BACKGROUND: Although rice (Oryza sativa) is one of the most common cereals produced and consumed around the world, there have been only a few reports on immediate hypersensitivity reactions after ingestion of rice. Few clinical studies on rice allergy in Asia have been reported concerning rhinitis, asthma and atopic dermatitis. In this case study, we identify allergens presumably responsible for anaphylaxis after ingestion of rice in a German patient. METHODS: Prick-to-prick tests, determination of specific IgE and the basophil activation test (BAT) were performed to confirm IgE-mediated allergy. IgE reactivity was further analyzed by immunoblotting of protein extracts from cooked commercial rice products. Rice allergens were purified, subjected to N-terminal sequencing and characterized by IgE binding and IgE inhibition assays using additional sera from 8 subjects with sensitization to rice and/or a history of hypersensitivity symptoms after rice ingestion.

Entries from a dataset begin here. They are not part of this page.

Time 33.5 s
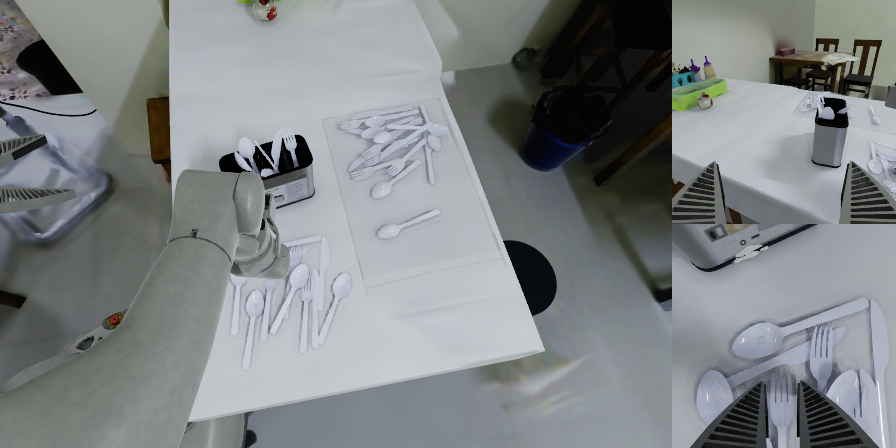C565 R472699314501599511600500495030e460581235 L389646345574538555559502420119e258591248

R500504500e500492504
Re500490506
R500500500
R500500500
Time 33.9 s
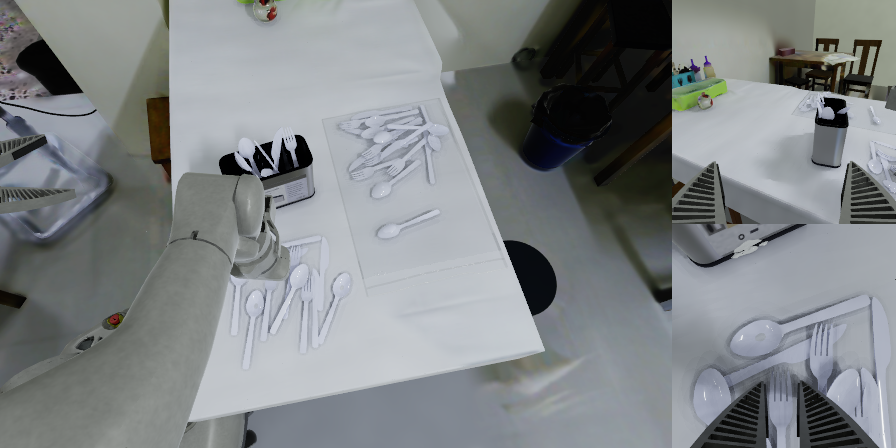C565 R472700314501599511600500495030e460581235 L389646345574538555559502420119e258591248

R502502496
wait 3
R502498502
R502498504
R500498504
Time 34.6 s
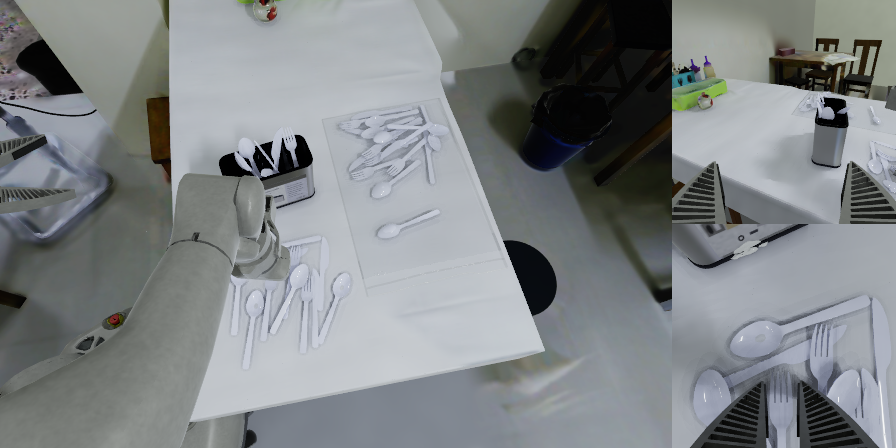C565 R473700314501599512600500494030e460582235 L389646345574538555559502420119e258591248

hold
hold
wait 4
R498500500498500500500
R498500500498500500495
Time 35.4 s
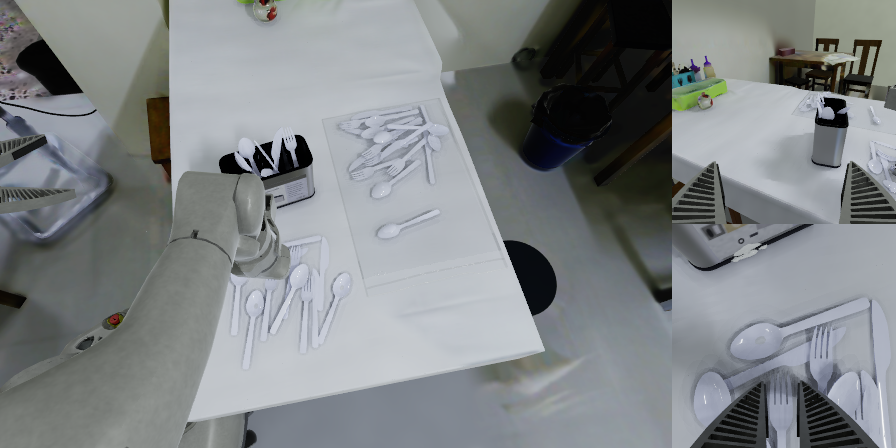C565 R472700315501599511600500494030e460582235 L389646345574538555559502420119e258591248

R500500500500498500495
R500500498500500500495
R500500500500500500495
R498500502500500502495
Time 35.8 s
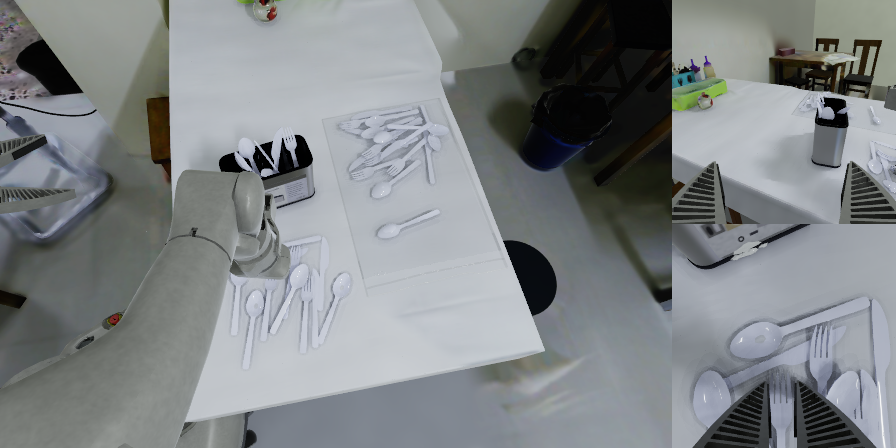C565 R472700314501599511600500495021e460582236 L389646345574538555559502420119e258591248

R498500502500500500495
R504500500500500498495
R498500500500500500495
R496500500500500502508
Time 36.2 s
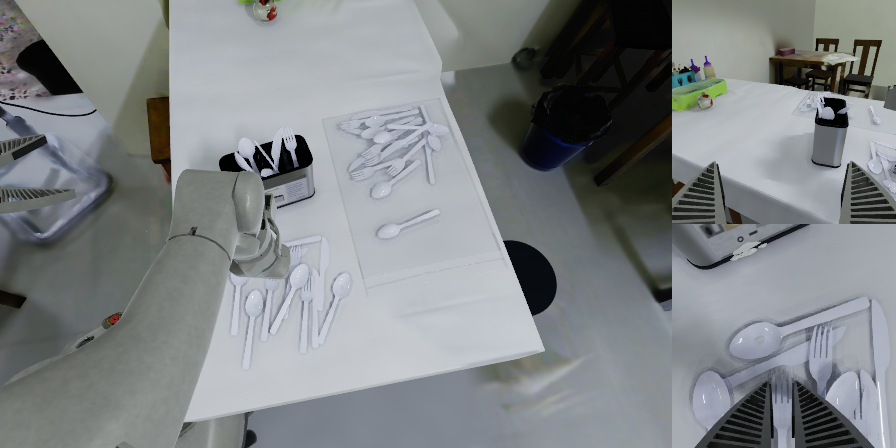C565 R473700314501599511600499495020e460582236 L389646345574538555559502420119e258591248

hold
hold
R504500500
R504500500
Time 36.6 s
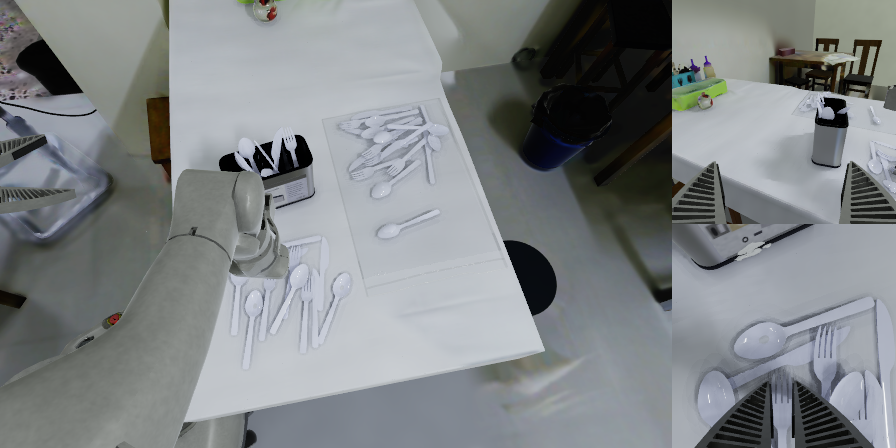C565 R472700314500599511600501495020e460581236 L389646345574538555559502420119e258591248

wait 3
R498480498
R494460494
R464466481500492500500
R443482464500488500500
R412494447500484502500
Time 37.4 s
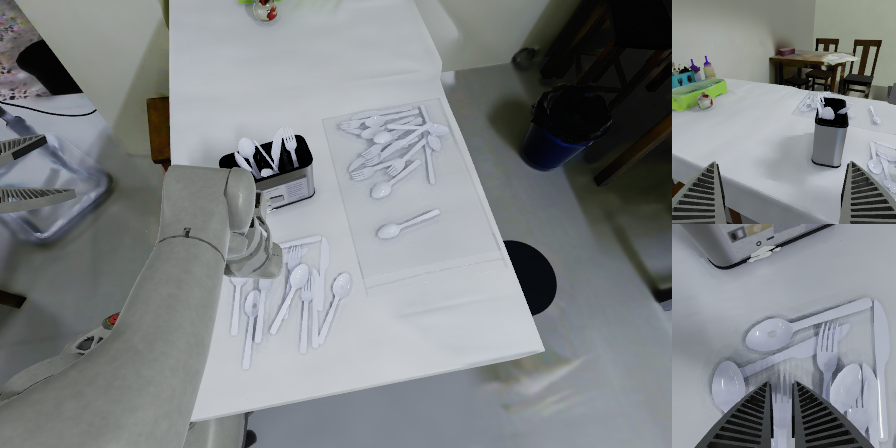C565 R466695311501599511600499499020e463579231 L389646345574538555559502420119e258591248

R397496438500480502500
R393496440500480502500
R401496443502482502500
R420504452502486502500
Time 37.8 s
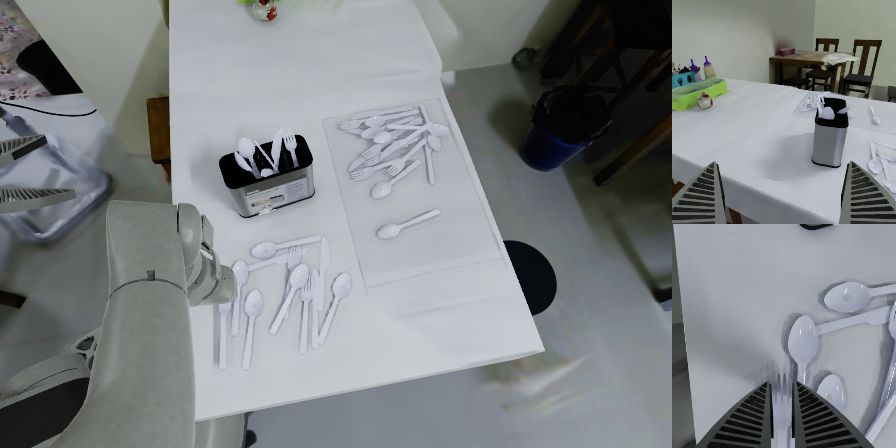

RESULTS: Prick-to-prick tests were positive to raw and cooked rice (basmati rice and long-grain rice) and preparations of different rice extracts. Specific IgE against rice (f9) was 1.87 kU(A)/l. The BAT showed specific IgE-mediated activation of basophils after stimulation with rice extracts. Four IgE-reactive rice proteins with an apparent molecular weight of 49, 52, 56 and 98 kDa were identified. Interestingly, only binding to the 56-kDa glycoprotein was at least partially independent from cross-reactive carbohydrate determinants (CCD), whereas IgE binding to the other rice proteins was completely inhibited by pre-incubation with the CCD MUXF derived from bromelain. CONCLUSIONS: Yet unidentified high-molecular-weight allergens from rice seeds, predominantly a 56-kDa glycoprotein, seem to be responsible for anaphylaxis after consumption of rice in a German patient.